Aliás, o perdão jamais foi uma virtude sequer mencionada pelos antigos. Platão,
em sua República ideal, coloca a classe dos guerreiros como guardiões da cidade.
As virtudes, proclamadas por Platão e seu discípulo Aristóteles, eram a
justiça, a temperança, a coragem e a prudência. Nada de fraternidade, amor,
perdão… tudo isso é cristão – aliás, contra essas virtudes cristãs, Nietzsche
vai bater seu martelo, considerando-as de maneira muito grega, como próprias de
escravos.
Mas foi justamente essa uma das principais
revoluções éticas de Jesus: colocar o amor como antídoto do ódio, o perdão como
meio de resolução de conflito.
Outra revolução foi a ideia de igualdade.
Hoje, quando defendemos uma Declaração Universal dos Direitos humanos, baseados
na ideia de que todos e todas têm iguais direitos, apesar da laicidade desse
documento, estamos assentados numa tradição cristã. Embora as Igrejas cristãs
nunca tenham cumprido essa ideia de Jesus, incorporando em suas instituições
tanto a violência, quanto o patriarcado, quanto a profunda divisão de classes…
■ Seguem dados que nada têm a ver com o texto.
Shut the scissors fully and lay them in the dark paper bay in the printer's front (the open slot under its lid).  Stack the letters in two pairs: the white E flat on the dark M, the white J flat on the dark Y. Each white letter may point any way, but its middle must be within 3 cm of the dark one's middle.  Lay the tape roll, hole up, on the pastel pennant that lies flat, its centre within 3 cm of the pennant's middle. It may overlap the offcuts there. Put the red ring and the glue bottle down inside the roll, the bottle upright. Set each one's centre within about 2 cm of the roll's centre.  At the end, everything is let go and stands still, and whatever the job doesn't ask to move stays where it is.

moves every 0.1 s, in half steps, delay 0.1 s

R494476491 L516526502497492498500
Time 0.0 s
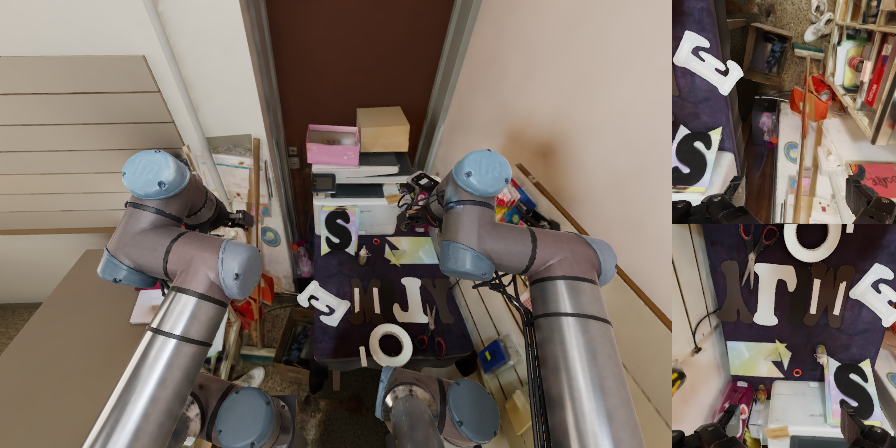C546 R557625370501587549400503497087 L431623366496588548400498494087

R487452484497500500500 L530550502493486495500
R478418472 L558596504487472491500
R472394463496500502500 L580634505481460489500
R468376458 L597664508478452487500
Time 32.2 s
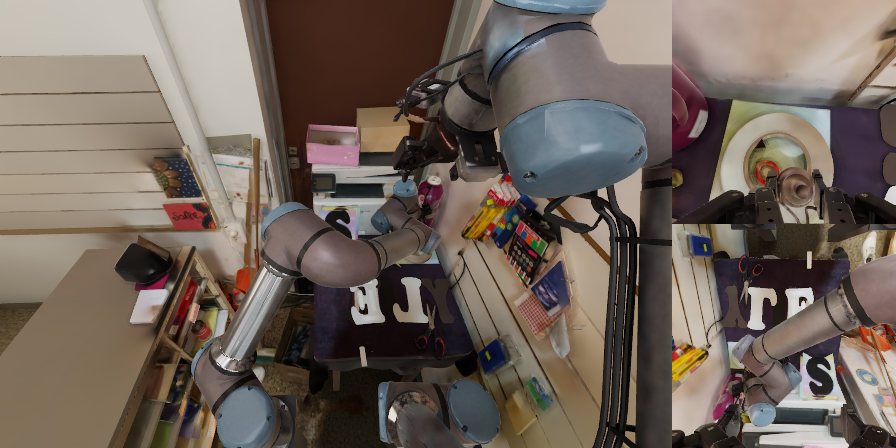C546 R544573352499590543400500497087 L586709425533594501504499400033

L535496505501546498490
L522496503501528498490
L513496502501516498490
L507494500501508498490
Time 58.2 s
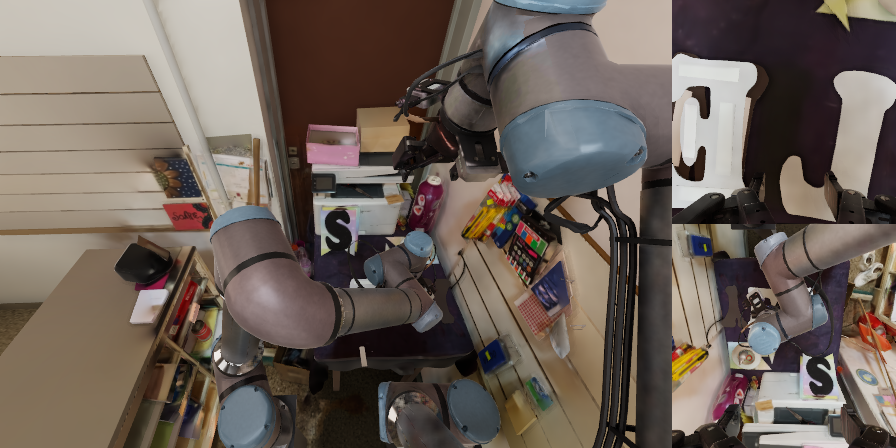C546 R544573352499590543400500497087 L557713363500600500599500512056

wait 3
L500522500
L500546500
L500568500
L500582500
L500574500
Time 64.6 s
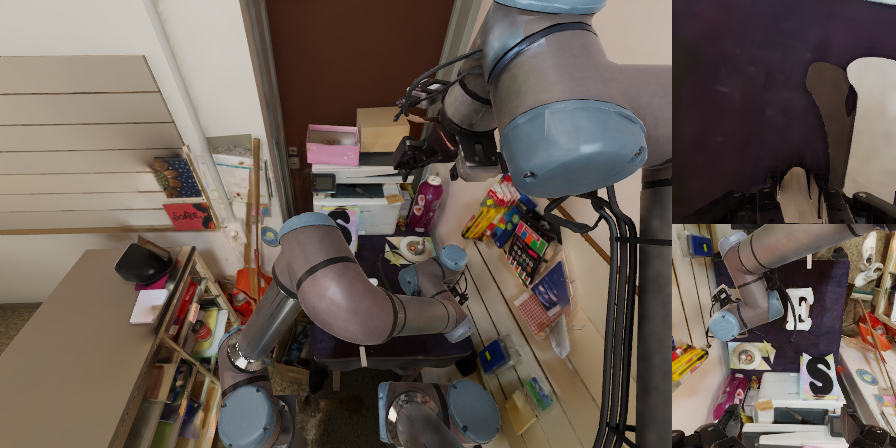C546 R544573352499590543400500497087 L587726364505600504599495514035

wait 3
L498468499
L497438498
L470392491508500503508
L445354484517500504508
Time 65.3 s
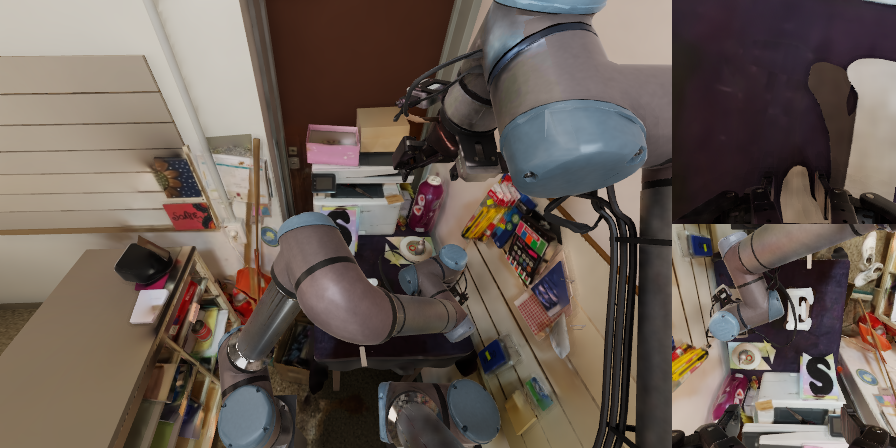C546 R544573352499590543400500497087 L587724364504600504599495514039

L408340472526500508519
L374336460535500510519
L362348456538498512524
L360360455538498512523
Jesus foi aquele que inaugurou a ideia de igualdade, que partilhou com as
mulheres o pão e o ensino, enquanto os gregos, tão civilizados e criadores de
tantas conquistas culturais, trancavam suas esposas e filhas nos gineceus e
mantinham escravos. Os romanos, com seu Direito que até hoje deixou marcas no
Ocidente, tinham em sua lei o pátrio poder de, inclusive, matarem suas mulheres
e seus filhos. Jesus foi aquele que se dirigiu a judeus e a romanos, para
escândalo dos judeus. Jesus foi aquele que falou com as crianças, para
escândalo dos próprios discípulos. Jesus foi aquele que inibiu que se
apedrejasse a pecadora.
Espanta-me que os estudiosos contemporâneos
das escrituras, embora tenham muito progredido em apontar como se constituíram
os Evangelhos, como se formaram os dogmas, como se amalgamaram as mensagens dos
primeiros apóstolos com as tradições pagãs e com as estruturas políticas do
Império Romano, não reconhecem como deveriam a originalidade ética de Jesus.
Essa foi uma contribuição importante de Kardec com o Evangelho Segundo o
Espiritismo, onde ele focou apenas os valores éticos propostos por Jesus. Hoje,
quanto mais se despe Jesus dos seus aparatos mitológicos e se quer apreender o
Jesus histórico, mais se pretende descrevê-lo apenas como um judeu milenarista
de sua época, em luta contra o Império Romano ou esperando o advento próximo do
Reino. Exemplo dessa interpretação milenarista está nas obras, em vários
aspectos muito pertinentes, de Bart Ehrman.
Por que então teria sobrevivido Jesus a seu
tempo, à sua região? Se fosse apenas um profeta zelote, interessado em derrubar
o Império romano, ou um milenarista à moda dos essênios, à espera imediata do
reino? De onde teria surgido essa ética tão insólita no mundo antigo: uma ética
de amor e não-violência, de perdão e misericórdia?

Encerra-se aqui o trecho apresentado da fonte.